Later, they drove to the farmer’s market, something they used to do every Sunday before the world turned upside down. Luca carried the canvas bags, frowning at the price of tomatoes like they’d personally offended him. Aria watched him haggle with an old vendor over a bunch of basil, his voice low and charming, and felt her chest ache with a sweetness she couldn’t name.
"You did this every week," she said as they walked back to the car, arms full of greens and fresh bread. "You’d pretend to hate it, but you always picked the ripest peaches. Said they reminded you of summer mornings when you were a kid."
He looked down at the fruit in his hand, thumb brushing the soft fuzz. "I don’t remember that," he said quietly. "But I feel it. Like sunlight on my tongue."
She stopped walking. "That’s enough," she whispered. "That’s more than enough."

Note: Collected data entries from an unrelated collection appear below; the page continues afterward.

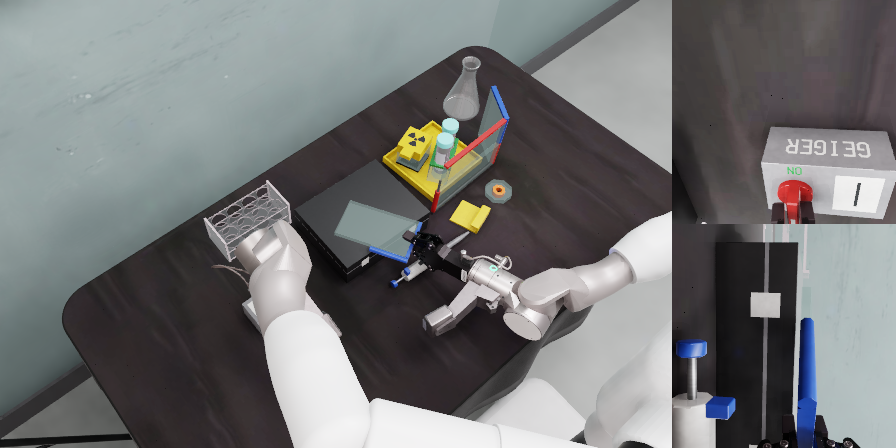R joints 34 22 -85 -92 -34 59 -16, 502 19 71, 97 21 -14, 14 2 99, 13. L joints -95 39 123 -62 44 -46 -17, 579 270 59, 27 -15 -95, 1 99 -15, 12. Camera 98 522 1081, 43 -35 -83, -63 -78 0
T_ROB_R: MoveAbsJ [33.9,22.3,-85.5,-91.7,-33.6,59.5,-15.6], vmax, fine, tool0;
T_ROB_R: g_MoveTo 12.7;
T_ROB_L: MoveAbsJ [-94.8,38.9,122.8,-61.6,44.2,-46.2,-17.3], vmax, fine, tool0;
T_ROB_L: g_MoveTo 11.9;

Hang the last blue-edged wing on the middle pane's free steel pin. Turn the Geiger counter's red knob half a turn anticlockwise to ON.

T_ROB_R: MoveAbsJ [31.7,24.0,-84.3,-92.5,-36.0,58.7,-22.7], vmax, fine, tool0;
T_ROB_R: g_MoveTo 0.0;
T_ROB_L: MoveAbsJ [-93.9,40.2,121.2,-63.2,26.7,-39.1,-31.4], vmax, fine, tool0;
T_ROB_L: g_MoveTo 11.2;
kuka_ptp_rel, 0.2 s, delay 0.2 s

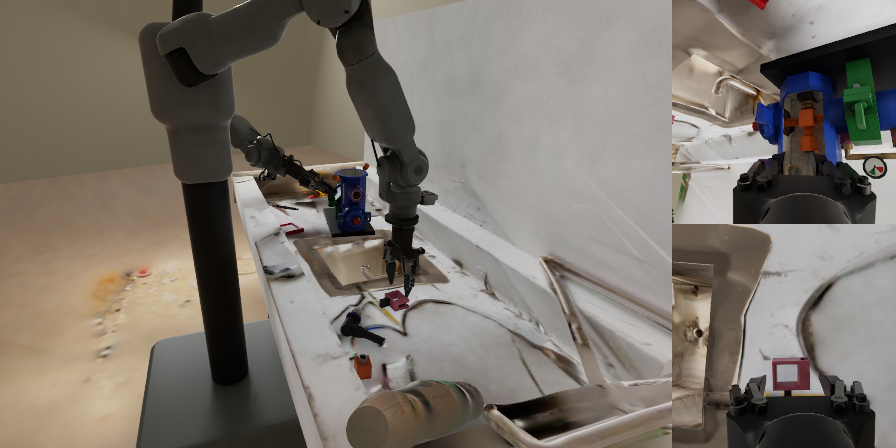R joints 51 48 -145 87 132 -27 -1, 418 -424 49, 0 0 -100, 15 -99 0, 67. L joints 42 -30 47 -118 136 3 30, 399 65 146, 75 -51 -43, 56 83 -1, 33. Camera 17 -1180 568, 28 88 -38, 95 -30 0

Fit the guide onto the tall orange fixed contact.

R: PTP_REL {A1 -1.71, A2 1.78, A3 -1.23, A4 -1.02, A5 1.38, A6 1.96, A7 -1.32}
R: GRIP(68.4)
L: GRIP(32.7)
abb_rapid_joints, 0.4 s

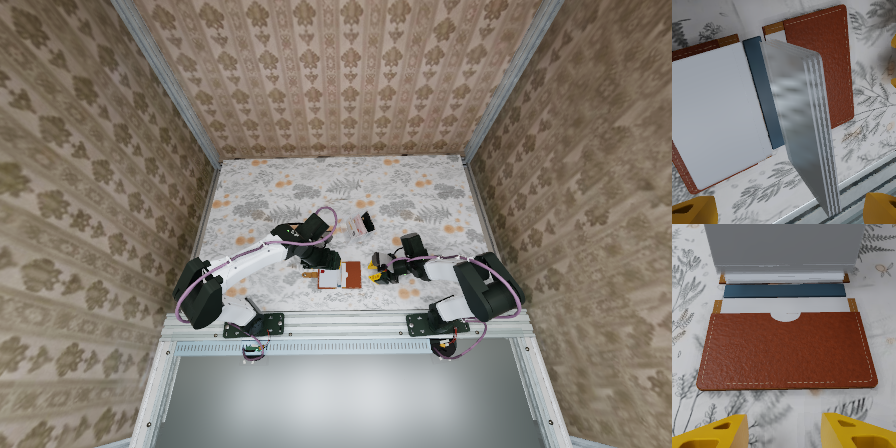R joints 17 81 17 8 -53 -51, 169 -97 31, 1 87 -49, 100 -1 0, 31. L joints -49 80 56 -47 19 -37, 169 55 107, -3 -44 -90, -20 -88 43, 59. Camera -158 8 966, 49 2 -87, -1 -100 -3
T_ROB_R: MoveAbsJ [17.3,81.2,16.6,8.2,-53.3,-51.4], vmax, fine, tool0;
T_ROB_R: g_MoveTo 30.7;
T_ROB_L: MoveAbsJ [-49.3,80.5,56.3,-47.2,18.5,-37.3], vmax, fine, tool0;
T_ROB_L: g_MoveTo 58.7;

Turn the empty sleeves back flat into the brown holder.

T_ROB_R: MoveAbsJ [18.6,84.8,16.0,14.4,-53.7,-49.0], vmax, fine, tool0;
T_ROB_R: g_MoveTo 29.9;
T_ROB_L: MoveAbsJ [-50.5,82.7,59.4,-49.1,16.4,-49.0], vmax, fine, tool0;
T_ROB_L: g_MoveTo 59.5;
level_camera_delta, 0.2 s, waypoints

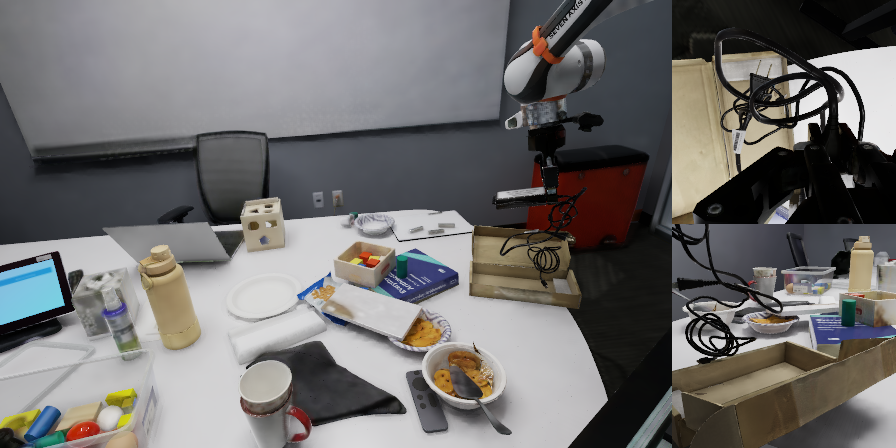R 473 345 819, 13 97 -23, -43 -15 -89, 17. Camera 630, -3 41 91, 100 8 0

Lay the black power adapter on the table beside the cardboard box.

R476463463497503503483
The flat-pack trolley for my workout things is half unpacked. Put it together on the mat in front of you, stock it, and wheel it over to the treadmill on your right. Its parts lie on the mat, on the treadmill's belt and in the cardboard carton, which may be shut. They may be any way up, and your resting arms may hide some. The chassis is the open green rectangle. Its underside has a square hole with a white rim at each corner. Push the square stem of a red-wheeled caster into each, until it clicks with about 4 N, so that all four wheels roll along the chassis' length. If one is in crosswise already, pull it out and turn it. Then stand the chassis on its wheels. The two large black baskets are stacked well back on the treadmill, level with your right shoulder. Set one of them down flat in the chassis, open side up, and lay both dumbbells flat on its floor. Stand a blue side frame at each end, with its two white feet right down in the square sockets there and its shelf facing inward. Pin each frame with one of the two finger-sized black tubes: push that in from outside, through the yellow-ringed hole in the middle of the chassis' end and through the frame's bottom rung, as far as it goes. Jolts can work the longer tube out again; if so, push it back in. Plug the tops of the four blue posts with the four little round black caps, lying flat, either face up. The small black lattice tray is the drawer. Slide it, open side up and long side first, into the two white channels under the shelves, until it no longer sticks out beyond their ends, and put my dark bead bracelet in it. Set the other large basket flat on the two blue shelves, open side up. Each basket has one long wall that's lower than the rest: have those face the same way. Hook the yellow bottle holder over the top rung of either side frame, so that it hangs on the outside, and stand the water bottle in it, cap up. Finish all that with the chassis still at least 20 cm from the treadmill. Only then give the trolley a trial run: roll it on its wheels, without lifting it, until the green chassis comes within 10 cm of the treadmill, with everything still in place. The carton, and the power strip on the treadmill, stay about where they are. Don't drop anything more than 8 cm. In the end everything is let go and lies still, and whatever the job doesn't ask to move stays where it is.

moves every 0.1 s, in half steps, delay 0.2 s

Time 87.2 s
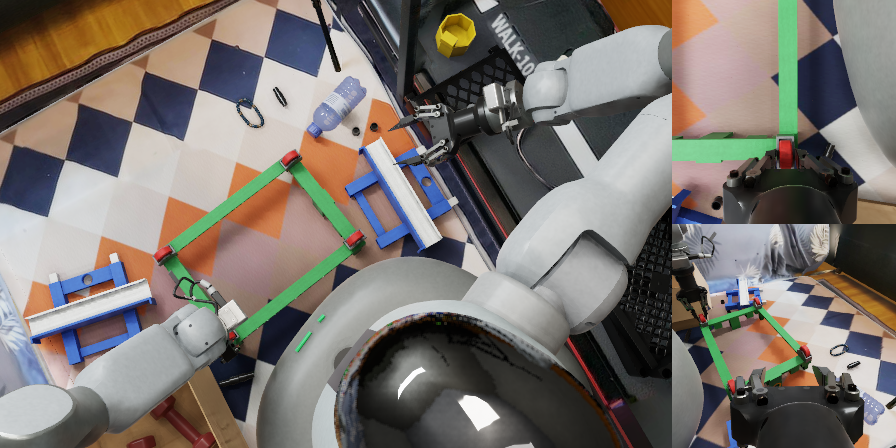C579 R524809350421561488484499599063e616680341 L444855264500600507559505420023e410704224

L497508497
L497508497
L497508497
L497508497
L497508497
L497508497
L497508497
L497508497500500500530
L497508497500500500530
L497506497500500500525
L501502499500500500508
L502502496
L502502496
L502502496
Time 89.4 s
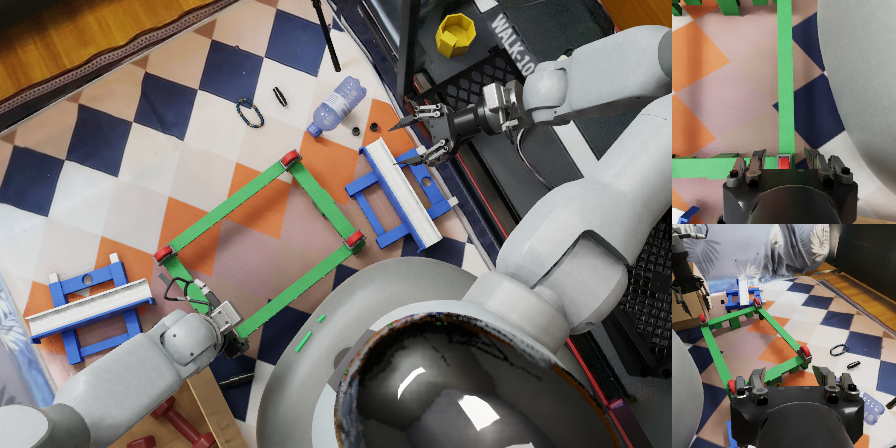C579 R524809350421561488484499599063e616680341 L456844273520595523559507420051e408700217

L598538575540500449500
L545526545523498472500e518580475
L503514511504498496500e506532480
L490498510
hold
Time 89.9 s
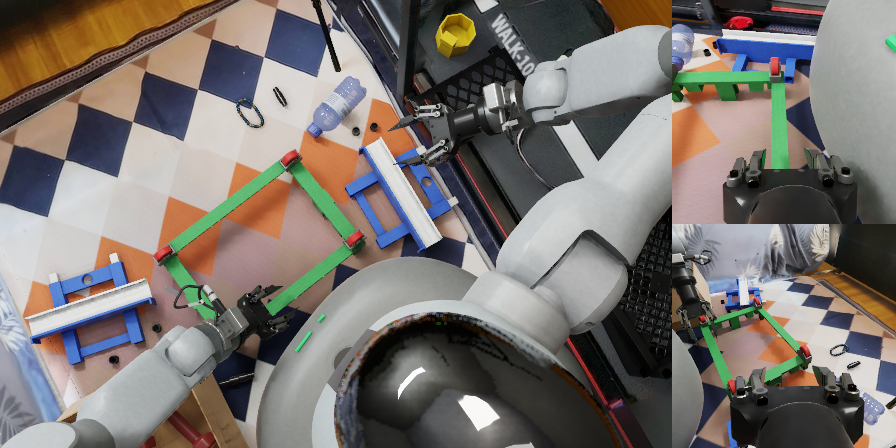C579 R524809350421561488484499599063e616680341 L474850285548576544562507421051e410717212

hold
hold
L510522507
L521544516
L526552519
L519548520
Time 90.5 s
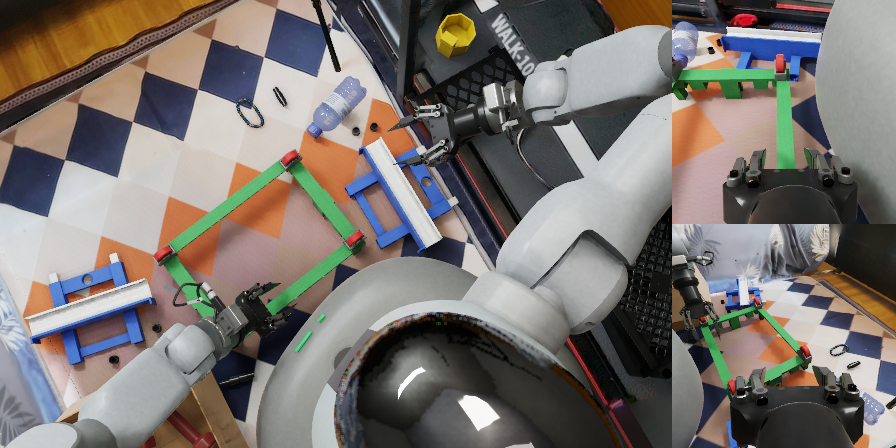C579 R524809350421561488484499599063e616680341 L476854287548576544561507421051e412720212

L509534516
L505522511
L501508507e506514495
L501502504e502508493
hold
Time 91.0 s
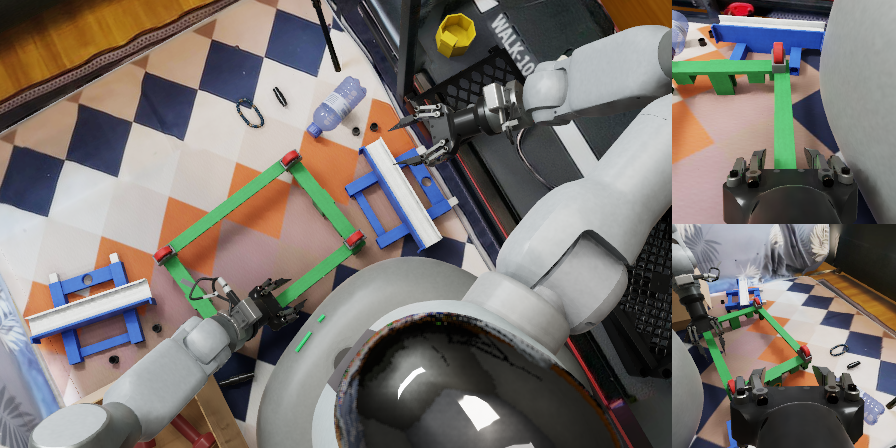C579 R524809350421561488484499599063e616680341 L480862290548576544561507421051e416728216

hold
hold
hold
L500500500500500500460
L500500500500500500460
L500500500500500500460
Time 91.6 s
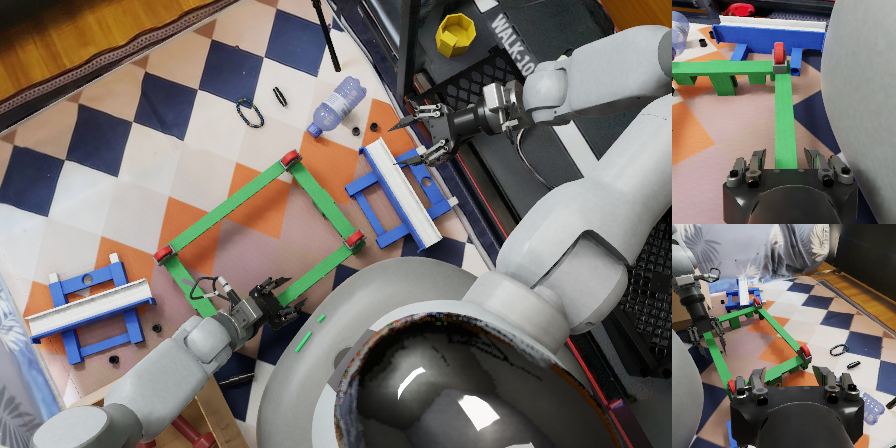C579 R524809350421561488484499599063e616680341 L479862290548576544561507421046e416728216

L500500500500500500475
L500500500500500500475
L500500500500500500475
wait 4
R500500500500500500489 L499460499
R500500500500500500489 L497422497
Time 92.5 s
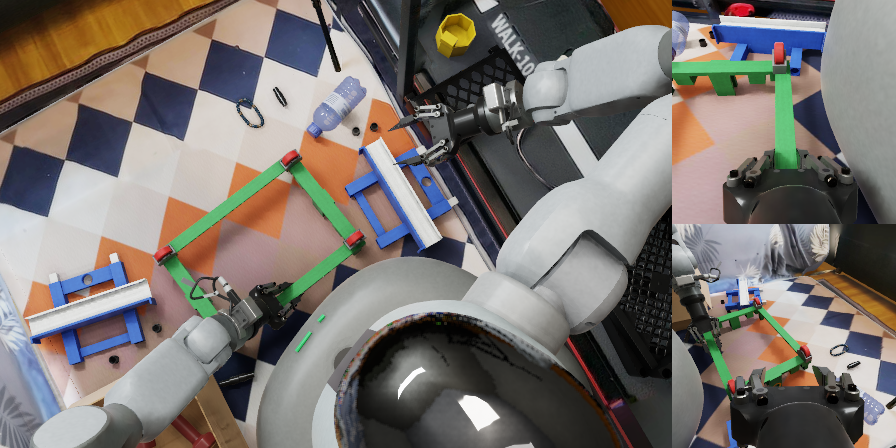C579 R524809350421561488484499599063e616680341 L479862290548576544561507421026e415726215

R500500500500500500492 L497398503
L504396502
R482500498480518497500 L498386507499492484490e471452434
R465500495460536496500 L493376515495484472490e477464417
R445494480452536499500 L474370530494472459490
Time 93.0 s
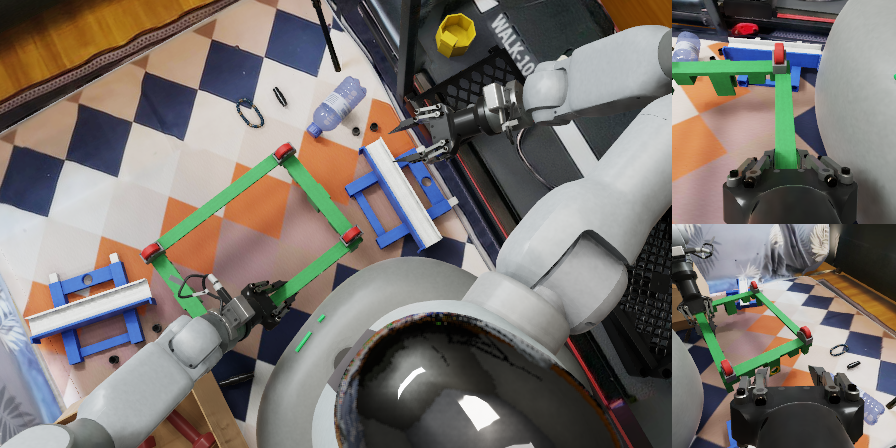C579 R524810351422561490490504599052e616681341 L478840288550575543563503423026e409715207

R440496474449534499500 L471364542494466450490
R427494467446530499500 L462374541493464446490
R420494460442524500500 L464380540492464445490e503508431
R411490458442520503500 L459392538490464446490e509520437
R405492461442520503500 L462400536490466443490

That night, after dinner, they sat on the back steps, sharing a bowl of those same peaches, juice dripping down their wrists. The sky was bruised purple, stars just beginning to prick through. Luca licked a drop from his thumb, then hers, his eyes never leaving her face.
"I used to think love was a battlefield," he said suddenly. "Something you won or lost. But this, sitting here, sticky fingers and bad toast and you laughing at my terrible cooking... this feels like peace."
Aria’s eyes filled. "It is."
He set the bowl aside, cupped her face with both hands, and kissed her slow and deep, tasting like summer and second chances. When he pulled back, his voice was rough with wonder. "I don’t need to remember falling in love with you the first time. I’m doing it right now. Every damn day."
She laughed through tears, pressing her forehead to his. "Good. Because I’m not going anywhere."
They stayed on the steps until the air turned cool, her head on his shoulder, his fingers threading through hers. Somewhere in the distance, a dog barked. A car passed. The world kept moving.
But inside their quiet bubble, time had stopped just long enough for two people to relearn how to hold each other, not with the weight of the past, but with the lightness of now.
And that, Aria realized, was the truest kind of love: not the one written in stone, but the one rebuilt, breath by breath, choice by choice, in the soft, stubborn spaces between forgetting and remembering.